發光二極體功率與亮度的提升

Abstract

本論文主要研究目的是提供一些方法來提升磷化鋁鎵銦與氮化鎵發光二極體之元件特性。其中，主要是藉由晶圓接合技術製作高功率與高亮度發光二極體並探討使用不同晶圓接合機制對其之發光二極體元件特性之影響。 發光頻率介於黃光至紅光之間的LED，一般都是在砷化鎵基板上，以磷化鋁鎵銦(AlGaInP)製作而成，然而由於此型機板的低熱傳導性質，使得該類LED只能做低功率元件的應用。為克服此一缺點，透過晶圓接合(wafer bonding)的技術，可在銅或碳化矽基板上製作高功率的AlGaInP LED。銅基板LED這種作法需要在AlGaInP LED結構與銅基板間加入一層氧化銦錫(ITO)膜，並與以加熱，發現在500℃下加熱30分鐘，銅尚不會穿透ITO層，而樣品又可以順利黏合。銅為基板的高功率LED可以在八倍於砷化鎵基板紅光LED的注入電流(injection current)下操作，對於LED而言，銅由於具有較高的熱導率及較低的熱阻抗，因此產生的熱量比砷化鎵少，這使得銅基板LED的操作電流可以達到800 mA，而其發光峰值強度可達1230 mcd。於室溫下連續以20 mA的電流操作500個小時後，其發光強度衰減的幅度不到5%。此外，以碳化矽為基板且具有金屬鏡面的紅光發光二極體，在20 mA的注入電流下操作其發光強度可達傳統砷化鎵基板紅光LED的3.2倍；其操作電流也優於砷化鎵基板LED可以達到650 mA。 於氮化鎵系列發光二極體方面，也成功的利用膠接合法與雷射分離技術將氮化鎵磊晶層轉移至2吋之矽基板上，藉由反射鏡面與表面粗化的配合在20 mA的注入電流下操作其垂直型以矽為基板的藍光LED的光輸出功率可高於傳統藍寶石基板LED的20 %；其操作電流280 mA也優於傳統基板LED (180 mA)。

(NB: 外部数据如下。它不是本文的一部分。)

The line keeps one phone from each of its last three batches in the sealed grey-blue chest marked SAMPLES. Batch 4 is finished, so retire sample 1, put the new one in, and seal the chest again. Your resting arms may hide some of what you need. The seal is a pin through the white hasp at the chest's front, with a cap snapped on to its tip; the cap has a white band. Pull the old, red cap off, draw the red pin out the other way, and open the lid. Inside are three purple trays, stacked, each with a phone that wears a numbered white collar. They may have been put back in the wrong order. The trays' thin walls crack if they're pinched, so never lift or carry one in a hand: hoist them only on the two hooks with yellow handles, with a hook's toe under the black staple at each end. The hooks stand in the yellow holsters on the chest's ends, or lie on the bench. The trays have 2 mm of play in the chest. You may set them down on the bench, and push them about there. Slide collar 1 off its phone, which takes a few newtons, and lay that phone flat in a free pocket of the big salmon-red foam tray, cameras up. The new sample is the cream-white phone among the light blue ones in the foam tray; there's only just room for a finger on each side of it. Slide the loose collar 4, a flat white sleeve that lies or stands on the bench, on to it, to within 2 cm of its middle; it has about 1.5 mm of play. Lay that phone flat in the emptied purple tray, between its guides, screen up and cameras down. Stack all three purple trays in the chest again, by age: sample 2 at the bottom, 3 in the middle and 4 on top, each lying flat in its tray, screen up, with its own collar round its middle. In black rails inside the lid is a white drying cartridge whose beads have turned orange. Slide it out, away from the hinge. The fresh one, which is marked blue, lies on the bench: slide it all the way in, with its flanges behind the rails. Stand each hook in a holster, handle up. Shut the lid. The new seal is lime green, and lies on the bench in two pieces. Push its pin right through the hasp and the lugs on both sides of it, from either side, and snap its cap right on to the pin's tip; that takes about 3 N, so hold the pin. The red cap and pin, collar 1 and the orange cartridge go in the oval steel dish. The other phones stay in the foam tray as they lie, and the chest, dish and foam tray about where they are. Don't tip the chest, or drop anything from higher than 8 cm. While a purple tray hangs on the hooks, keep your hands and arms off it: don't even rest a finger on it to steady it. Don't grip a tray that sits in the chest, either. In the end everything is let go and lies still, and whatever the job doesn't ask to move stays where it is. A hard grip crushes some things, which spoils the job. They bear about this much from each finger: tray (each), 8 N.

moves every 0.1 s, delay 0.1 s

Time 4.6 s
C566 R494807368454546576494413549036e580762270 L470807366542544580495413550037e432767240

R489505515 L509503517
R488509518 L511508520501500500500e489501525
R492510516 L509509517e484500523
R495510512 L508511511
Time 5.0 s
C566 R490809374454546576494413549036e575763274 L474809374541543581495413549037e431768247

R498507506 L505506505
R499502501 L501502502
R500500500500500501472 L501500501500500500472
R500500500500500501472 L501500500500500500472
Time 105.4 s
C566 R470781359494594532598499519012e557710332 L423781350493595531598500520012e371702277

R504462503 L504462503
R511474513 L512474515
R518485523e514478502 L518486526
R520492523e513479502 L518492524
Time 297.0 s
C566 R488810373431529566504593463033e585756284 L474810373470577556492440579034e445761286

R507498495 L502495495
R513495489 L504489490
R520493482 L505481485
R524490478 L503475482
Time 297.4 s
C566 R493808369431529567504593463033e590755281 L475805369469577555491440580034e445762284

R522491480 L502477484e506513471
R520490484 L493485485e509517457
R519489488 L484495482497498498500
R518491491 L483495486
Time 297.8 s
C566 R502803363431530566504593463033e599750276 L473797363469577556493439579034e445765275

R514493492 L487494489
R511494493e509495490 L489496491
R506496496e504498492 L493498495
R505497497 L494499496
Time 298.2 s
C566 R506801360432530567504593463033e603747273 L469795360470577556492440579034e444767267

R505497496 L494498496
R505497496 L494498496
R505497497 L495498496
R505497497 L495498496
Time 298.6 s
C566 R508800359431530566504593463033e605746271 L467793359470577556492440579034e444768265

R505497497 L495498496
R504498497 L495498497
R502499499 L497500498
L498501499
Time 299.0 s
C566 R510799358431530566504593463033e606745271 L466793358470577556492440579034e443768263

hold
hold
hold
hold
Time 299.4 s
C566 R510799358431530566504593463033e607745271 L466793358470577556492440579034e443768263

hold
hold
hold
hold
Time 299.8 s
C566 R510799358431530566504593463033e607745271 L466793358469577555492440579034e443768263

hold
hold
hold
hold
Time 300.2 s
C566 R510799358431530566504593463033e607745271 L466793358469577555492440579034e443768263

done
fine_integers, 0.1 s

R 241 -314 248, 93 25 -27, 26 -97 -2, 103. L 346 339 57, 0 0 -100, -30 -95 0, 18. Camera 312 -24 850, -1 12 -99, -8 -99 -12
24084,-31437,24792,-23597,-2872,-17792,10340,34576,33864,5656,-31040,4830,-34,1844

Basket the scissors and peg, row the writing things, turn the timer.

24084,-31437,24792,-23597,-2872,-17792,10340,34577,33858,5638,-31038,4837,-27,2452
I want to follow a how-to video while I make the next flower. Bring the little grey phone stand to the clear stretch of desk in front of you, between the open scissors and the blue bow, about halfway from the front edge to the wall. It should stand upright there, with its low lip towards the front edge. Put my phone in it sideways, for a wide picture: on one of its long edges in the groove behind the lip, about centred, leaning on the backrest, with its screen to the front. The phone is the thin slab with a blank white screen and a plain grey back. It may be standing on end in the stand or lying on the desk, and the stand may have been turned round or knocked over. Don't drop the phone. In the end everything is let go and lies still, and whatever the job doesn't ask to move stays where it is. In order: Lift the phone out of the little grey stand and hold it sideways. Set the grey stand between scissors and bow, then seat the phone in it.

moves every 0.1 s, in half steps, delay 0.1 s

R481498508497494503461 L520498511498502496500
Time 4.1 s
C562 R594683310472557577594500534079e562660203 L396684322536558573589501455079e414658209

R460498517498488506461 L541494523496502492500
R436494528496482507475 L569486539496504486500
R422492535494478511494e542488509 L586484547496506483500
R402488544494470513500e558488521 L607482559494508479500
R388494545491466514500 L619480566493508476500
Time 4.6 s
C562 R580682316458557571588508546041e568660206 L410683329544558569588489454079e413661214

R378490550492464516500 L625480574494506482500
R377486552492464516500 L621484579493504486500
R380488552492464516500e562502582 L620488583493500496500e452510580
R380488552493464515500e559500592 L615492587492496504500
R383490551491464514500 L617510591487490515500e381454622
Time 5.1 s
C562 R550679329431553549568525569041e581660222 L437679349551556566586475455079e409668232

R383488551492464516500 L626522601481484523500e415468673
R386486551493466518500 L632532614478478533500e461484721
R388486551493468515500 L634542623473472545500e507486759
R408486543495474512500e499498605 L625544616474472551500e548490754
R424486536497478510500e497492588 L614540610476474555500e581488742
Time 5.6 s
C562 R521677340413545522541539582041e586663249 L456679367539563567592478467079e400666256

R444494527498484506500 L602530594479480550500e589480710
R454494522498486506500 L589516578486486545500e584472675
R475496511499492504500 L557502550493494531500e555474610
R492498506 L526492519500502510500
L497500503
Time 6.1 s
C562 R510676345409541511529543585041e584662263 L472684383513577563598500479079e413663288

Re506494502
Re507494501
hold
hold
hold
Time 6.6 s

其垂直型矽基板藍光LED之發光圖形較藍寶石基板對稱，且經過1000小時的元件壽命測試仍保有高的穩定性。此外，運用表面粗化、晶圓接合與雷射分離技術製作一具有雙面粗化(於p-GaN 和undoped-GaN)的新結構氮化鎵發光二極體，發現在20 mA的注入電流下操作其正向與背向的發光強度分別為傳統LED(p-GaN與undoped-GaN均無粗化)的2.77和2.37倍。另外，也可藉由改變基板與發光層間之undoped-GaN的表面粗糙度進而調整LED的發光角度與光輸出功率。最後，氮化鎵發光二極體利用雙面粗化並運用銀鏡面於藍寶石基板上之特性將被提出。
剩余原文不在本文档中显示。